Claude Mythos 5 also launched on Tuesday, and it is, in Anthropic’s own description, the same underlying model as Fable 5 with the classifiers lifted in specific areas. Access remains limited to organisations that cleared the Glasswing approval process and, separately, to a small group of biology researchers. Anthropic has said it intends to expand the Mythos 5 trusted access programme beyond the current Glasswing cohort but has not given a timeline.

The gap between Mythos Preview and Mythos 5 matters here. Fable 5 and Mythos 5 represent a new generation: they are more capable than Mythos Preview, the model responsible for the Firefox findings.
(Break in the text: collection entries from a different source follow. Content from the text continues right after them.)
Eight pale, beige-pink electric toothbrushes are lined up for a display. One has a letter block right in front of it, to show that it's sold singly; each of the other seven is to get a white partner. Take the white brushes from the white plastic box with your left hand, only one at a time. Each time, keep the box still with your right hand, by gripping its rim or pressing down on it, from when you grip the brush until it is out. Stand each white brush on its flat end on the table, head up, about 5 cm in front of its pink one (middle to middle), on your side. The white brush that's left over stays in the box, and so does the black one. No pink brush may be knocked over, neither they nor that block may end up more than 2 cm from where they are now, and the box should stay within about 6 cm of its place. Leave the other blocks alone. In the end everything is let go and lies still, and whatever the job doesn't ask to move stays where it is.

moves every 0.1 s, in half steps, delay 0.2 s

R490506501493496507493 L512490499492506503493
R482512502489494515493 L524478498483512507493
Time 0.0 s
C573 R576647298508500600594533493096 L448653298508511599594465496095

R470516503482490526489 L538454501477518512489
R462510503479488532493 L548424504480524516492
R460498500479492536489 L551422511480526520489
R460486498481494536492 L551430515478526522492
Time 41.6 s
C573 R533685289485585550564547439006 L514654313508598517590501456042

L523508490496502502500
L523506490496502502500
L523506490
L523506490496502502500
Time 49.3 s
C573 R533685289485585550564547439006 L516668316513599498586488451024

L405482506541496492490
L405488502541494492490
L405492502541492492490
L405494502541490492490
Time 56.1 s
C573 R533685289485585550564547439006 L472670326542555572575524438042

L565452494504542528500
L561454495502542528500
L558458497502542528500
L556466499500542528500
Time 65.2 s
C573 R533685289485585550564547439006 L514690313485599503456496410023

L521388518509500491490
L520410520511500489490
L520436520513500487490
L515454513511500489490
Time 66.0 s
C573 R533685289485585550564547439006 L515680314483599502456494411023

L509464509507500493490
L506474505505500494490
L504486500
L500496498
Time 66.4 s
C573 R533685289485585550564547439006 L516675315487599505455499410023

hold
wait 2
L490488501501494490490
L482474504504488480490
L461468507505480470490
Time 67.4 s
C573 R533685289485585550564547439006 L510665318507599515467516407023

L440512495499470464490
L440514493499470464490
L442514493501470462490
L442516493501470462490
Whether the next generation’s cybersecurity capabilities scale proportionately with its other capabilities is not yet clear from public information, though Anthropic describes Mythos 5 as carrying “the strongest cybersecurity capabilities of any model in the world.”
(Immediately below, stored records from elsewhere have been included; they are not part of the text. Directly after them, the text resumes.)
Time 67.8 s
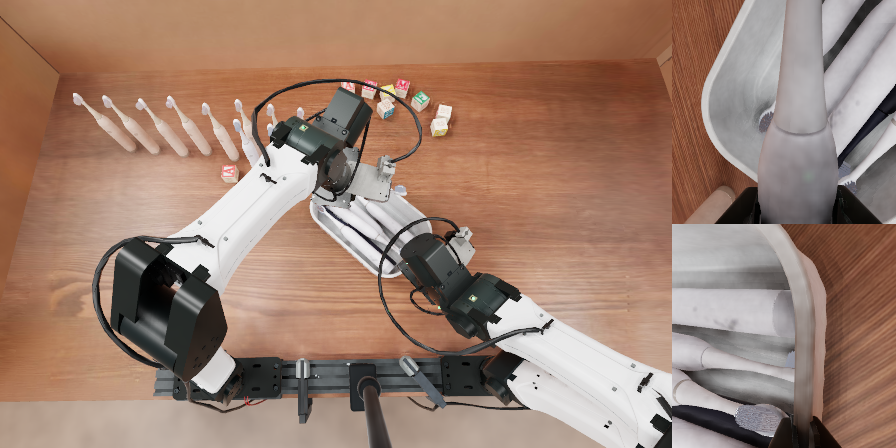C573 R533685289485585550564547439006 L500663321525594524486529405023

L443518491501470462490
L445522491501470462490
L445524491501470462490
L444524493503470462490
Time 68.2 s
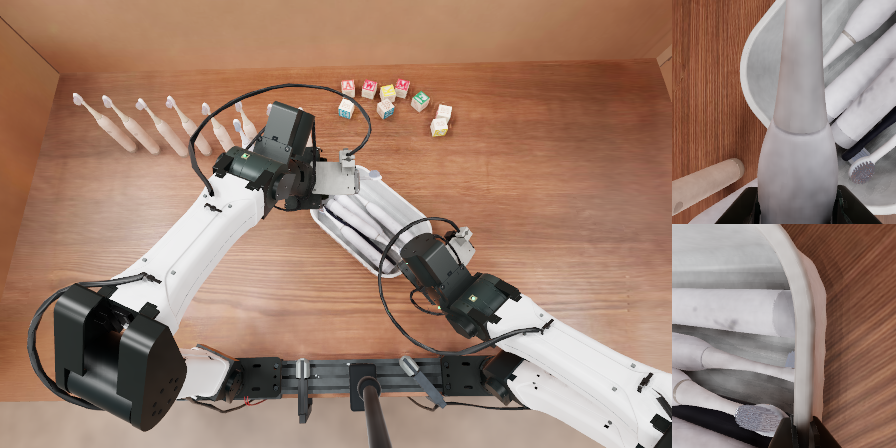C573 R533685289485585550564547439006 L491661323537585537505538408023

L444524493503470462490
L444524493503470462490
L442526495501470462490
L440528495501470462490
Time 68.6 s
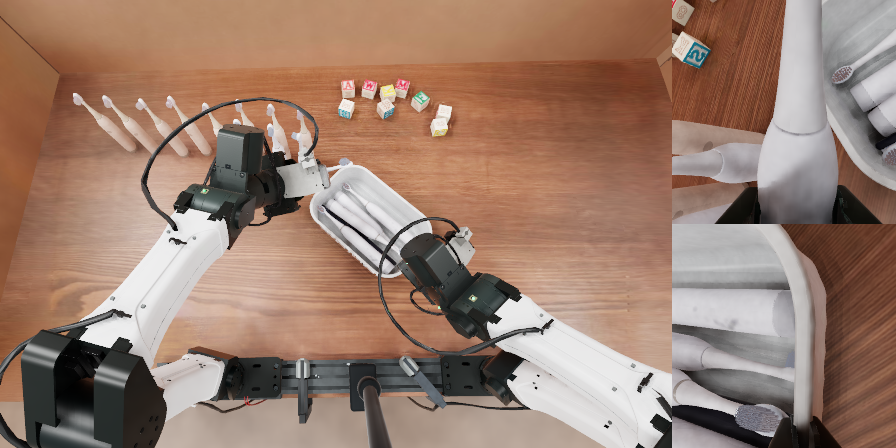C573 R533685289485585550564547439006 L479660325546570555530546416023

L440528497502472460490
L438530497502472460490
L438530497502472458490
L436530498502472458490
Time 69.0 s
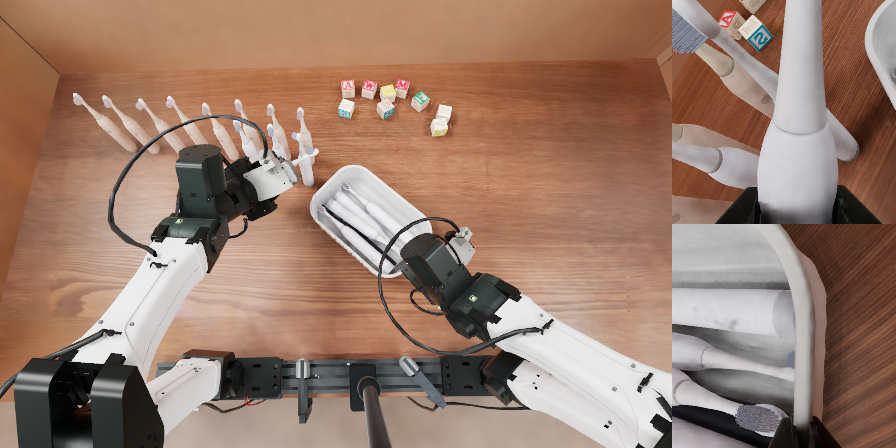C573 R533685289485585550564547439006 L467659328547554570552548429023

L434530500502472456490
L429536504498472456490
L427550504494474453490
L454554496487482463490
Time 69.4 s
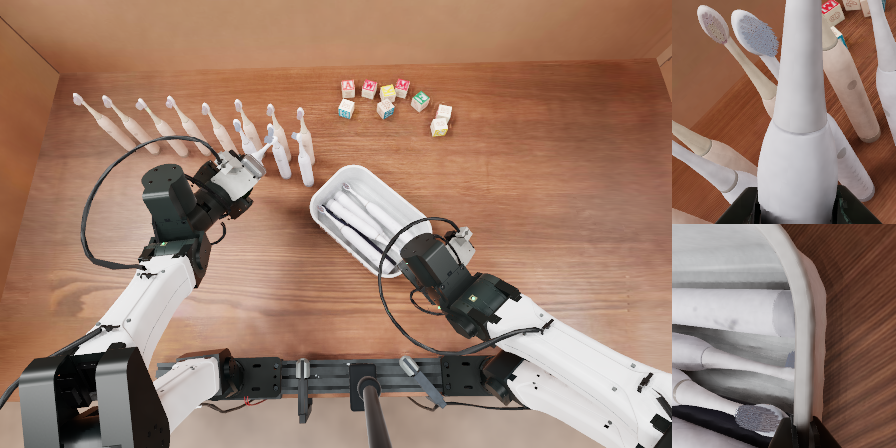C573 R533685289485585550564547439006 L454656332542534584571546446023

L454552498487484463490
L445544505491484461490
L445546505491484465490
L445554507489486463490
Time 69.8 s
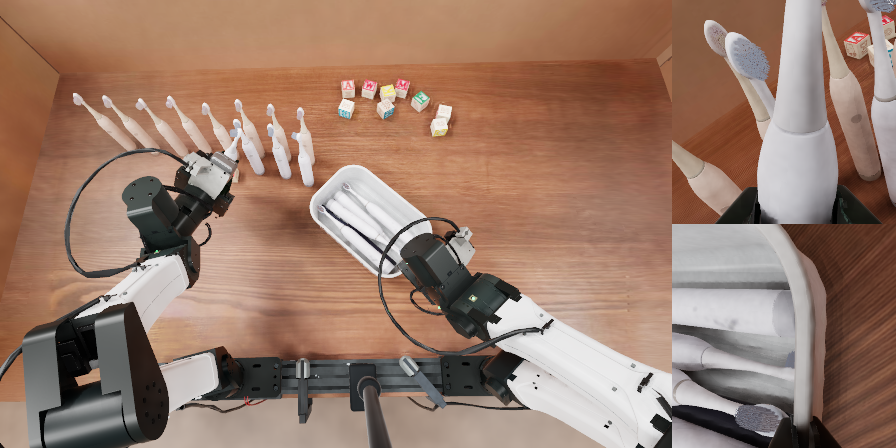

The launch also follows a public statement from Anthropic urging major AI laboratories to establish coordinated limits on frontier model development. The company warned that current systems are advancing toward the capacity to improve themselves autonomously without human intervention. Fable 5 and Mythos 5 are the first large-scale commercial deployment of the model class that prompted that warning.

What to watch next

The immediate question is whether Anthropic’s classifier architecture holds under adversarial use at scale. The company says an external bug bounty logged over 1,000 hours of testing with no universal jailbreaks found, and separate external red-teaming organisations also found none. It acknowledges that novel attacks remain possible. Anthropic has specifically noted that the UK AI Security Institute made early progress toward a universal jailbreak within an initial testing window, though none was completed.
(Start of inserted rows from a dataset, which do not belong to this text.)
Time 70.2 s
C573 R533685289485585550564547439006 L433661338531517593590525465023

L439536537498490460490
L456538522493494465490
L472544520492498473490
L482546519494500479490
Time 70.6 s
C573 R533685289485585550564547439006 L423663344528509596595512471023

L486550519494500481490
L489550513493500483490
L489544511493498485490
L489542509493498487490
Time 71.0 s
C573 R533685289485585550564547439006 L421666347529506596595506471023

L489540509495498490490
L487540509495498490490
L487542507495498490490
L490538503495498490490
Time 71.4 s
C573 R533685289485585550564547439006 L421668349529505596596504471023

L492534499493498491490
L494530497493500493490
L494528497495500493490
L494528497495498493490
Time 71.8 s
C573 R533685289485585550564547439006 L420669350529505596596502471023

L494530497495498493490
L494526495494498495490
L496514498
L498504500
Beyond that, the Glasswing programme itself is still running. Anthropic’s dashboard of open-source vulnerability disclosures is public, and the company has said its scanning of open-source projects will continue. The bottleneck has shifted from finding vulnerabilities to patching them, and the pace at which maintainers can absorb and fix AI-identified bugs will be the next measure of whether the programme translates into durable security improvements rather than an accumulation of disclosed but unresolved findings.

Anthropic has also indicated it intends to expand Mythos 5 access through a broader trusted-access programme. When that expansion happens, and what criteria it applies, will give the clearest signal yet of how the company plans to manage the tension between deploying a capable model and limiting its most dangerous applications.